CheckMate 274: Adjuvant nivolumab ups DFS in high-risk MIUC
Treatment with the PD-1 immune checkpoint inhibitor nivolumab after radical surgery significantly extends disease-free survival (DFS) compared with placebo in patients with muscle-invasive urothelial carcinoma (MIUC) at high risk of recurrence, regardless of their PD-L1 status, according to the CheckMate 274 study presented at the 2021 ASCO GUCS.
Currently, the standard of care for MIUC is neoadjuvant cisplatin-based chemotherapy followed by radical surgery by removing the bladder. However, some patients are reluctant to undergo chemotherapy or ineligible for cisplatin due to poor kidney function, pointed out lead author Dr Dean Bajorin of Memorial Sloan Kettering Cancer Center in New York, New York, US.

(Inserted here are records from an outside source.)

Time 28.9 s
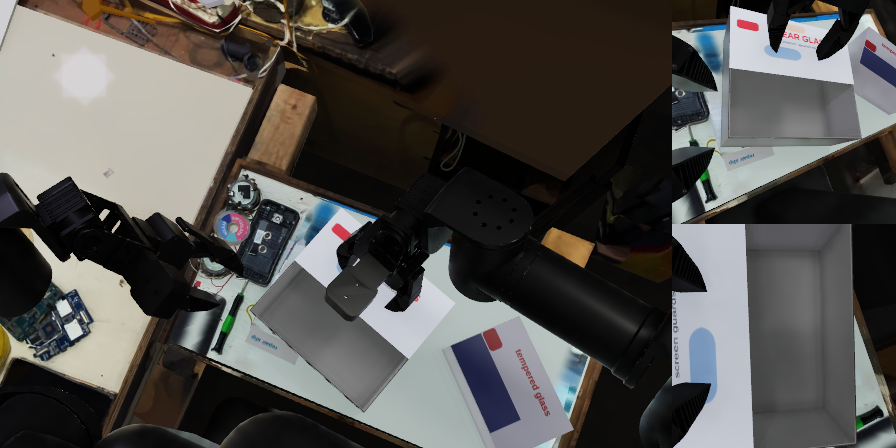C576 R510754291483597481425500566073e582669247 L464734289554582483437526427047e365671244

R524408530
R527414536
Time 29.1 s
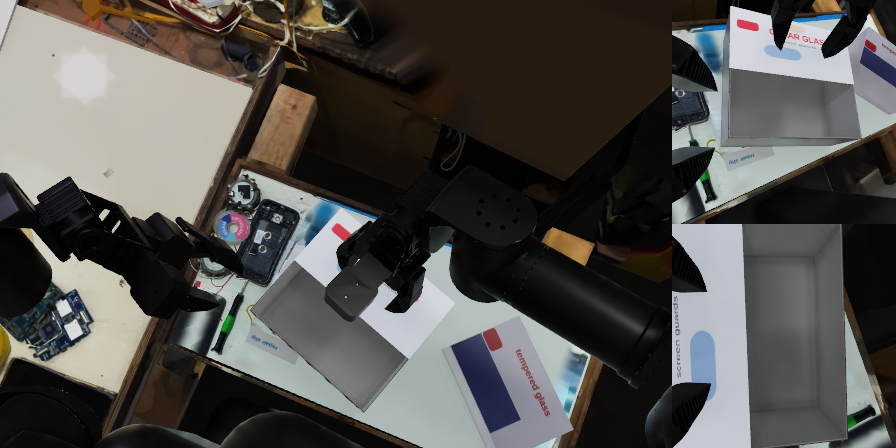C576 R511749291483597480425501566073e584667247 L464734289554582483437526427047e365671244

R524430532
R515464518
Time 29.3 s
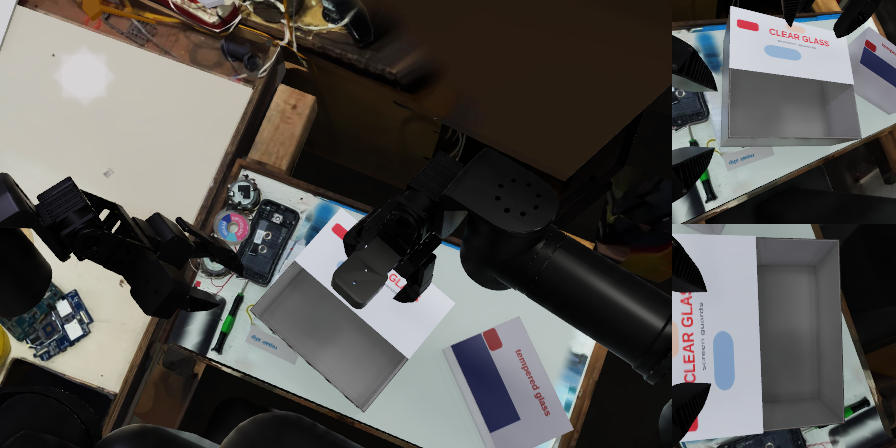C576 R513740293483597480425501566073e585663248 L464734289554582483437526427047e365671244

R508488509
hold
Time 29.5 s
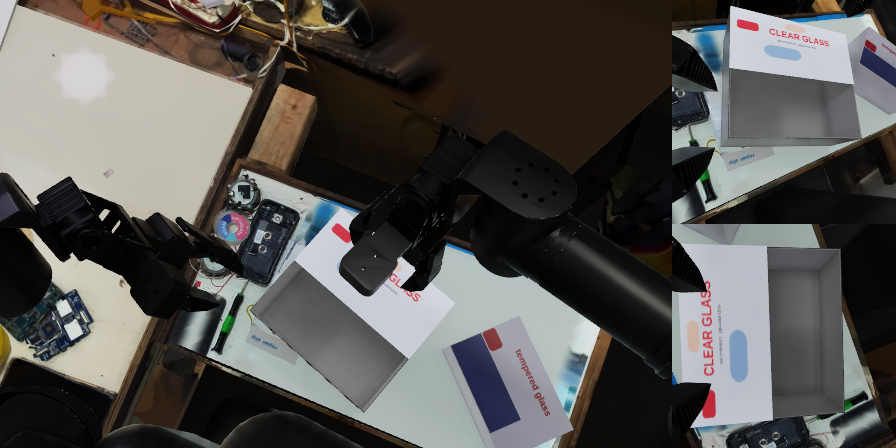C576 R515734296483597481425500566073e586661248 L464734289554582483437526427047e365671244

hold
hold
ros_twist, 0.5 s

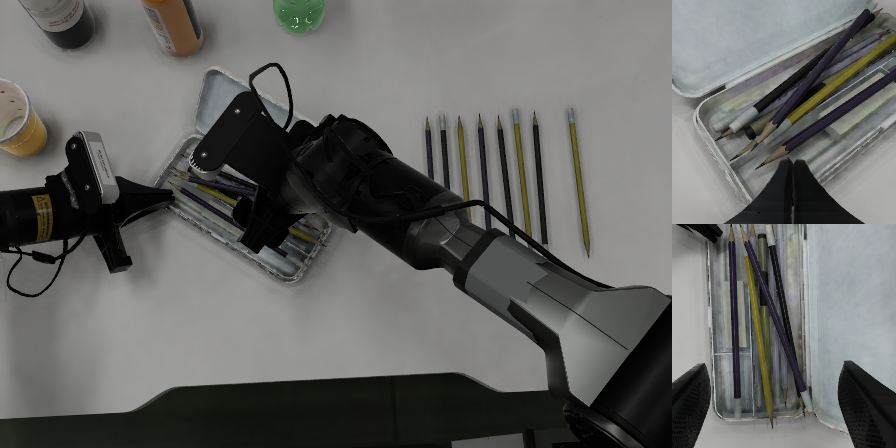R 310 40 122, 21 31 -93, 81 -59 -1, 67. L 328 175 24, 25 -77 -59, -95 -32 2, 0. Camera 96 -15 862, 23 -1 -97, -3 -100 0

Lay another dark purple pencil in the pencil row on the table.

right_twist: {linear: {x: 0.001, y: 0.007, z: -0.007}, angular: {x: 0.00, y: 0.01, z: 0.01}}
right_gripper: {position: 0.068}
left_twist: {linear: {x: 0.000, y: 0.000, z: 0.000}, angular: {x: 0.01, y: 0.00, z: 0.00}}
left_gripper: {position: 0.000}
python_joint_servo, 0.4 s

“Even with the current standard of care — surgery with or without presurgery chemotherapy — MIUC has a high risk of recurring. These new findings show that treating patients at highest risk of recurrence with an immunotherapy after surgery can help extend the time until the disease returns,” said Dr Robert Dreicer, ASCO expert in genitourinary cancers.
The phase III, double-blind, multicentre study randomized 709 patients (mean age 65 years) with high-risk MIUC (involving bladder, renal pelvis, or ureter) in a 1:1 ratio to receive intravenous (IV) nivolumab 240 mg Q2W or IV placebo for up to 1 year of adjuvant therapy, following a recent radical surgery. Patients had either received prior neoadjuvant cisplatin chemotherapy or had not undergone prior neoadjuvant cisplatin or were ineligible/ refused cisplatin-based chemotherapy.
After a median follow-up of around 20 months, the primary endpoint of DFS was almost doubled in nivolumab-treated patients compared with those on placebo (median, 21.0 vs 10.9 months; hazard ratio [HR], 0.70; p<0.001). [ASCO GUCS 2021, abstract 391]
Among a subset of patients with PD-L1 levels ≥1 percent (PD-L1-positive), the improvement in DFS with nivolumab was even more pronounced (median, not reached vs 10.8 months; HR, 0.53; p<0.001).
“Nivolumab is the first immune therapy to be used in the adjuvant setting that provides a statistically significant and clinically meaningful improvement in DFS for patients with high-risk MIUC after radical surgery with curative intent, irrespective of PD-L1 status,” said Bajorin.
Moreover, the secondary outcome of non–urothelial tract recurrence-free survival (NUTRFS) was also prolonged in the nivolumab arm vs the placebo arm (median, 24.6 vs 13.7 months; HR, 0.72; 95 percent confidence interval [CI], 0.58–0.89) in the intention-to-treat population. Again, the NUTRFS benefit was even greater in the PD-L1-positive (median, not reached vs 10.9 months; HR, 0.54; 95 percent CI, 0.38-0.77).
The exploratory outcome of distant metastasis-free survival (DMFS) was similarly longer with nivolumab vs placebo in both the in both the intention-to-treat population (median, 35.0 vs 29.0 months; HR, 0.74, 95 percent CI, 0.58–0.93) and the PD-L1 positive subgroup (median, not reached vs 21.2 months; HR, 0.60, 95 percent CI, 0.41–0.88).
“The safety and tolerability of nivolumab was consistent with previous reports in other tumour types, including in patients with metastatic UC,” Bajorin reported.
Treatment-related adverse effects (TRAEs) of grade 3–4 occurred in 17.9 percent of patients in the nivolumab arm compared with 7.2 percent in the placebo arm — with colitis, diarrhoea, and pneumonitis being most common in the nivolumab arm; while colitis, diarrhoea, hepatitis, and elevated gamma-glutamyl transferase levels most frequently reported in the placebo arm.
“No deterioration in HRq=QoL, as measured by change in EORTC QLQ-C30 global health status score, was observed with nivolumab vs placebo,” Bajorin noted.
“These results support nivolumab monotherapy as a new standard of care in the adjuvant setting for patients with high-risk MIUC after radical surgery regardless of PD-L1 status and prior neoadjuvant chemotherapy,” he stated.